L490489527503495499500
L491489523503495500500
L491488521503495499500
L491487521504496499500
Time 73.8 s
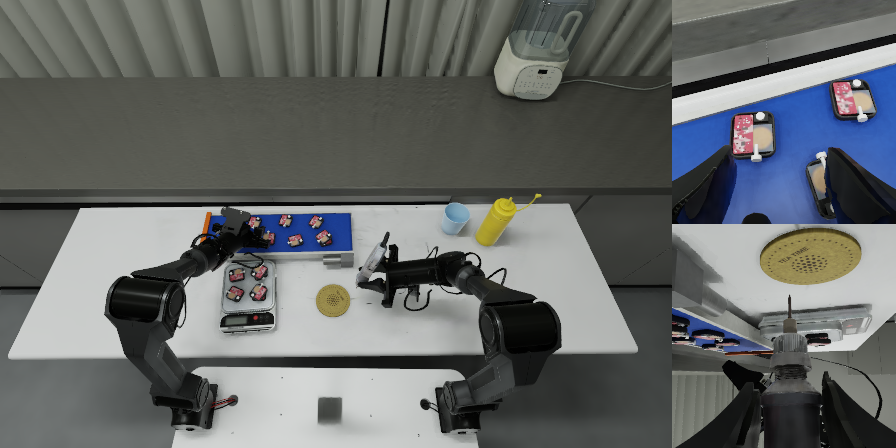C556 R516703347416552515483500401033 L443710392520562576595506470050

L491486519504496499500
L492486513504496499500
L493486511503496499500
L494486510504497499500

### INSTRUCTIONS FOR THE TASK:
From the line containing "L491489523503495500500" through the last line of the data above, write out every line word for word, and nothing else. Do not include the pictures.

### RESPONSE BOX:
L491489523503495500500
L491488521503495499500
L491487521504496499500
Time 73.8 s
C556 R516703347416552515483500401033 L443710392520562576595506470050

L491486519504496499500
L492486513504496499500
L493486511503496499500
L494486510504497499500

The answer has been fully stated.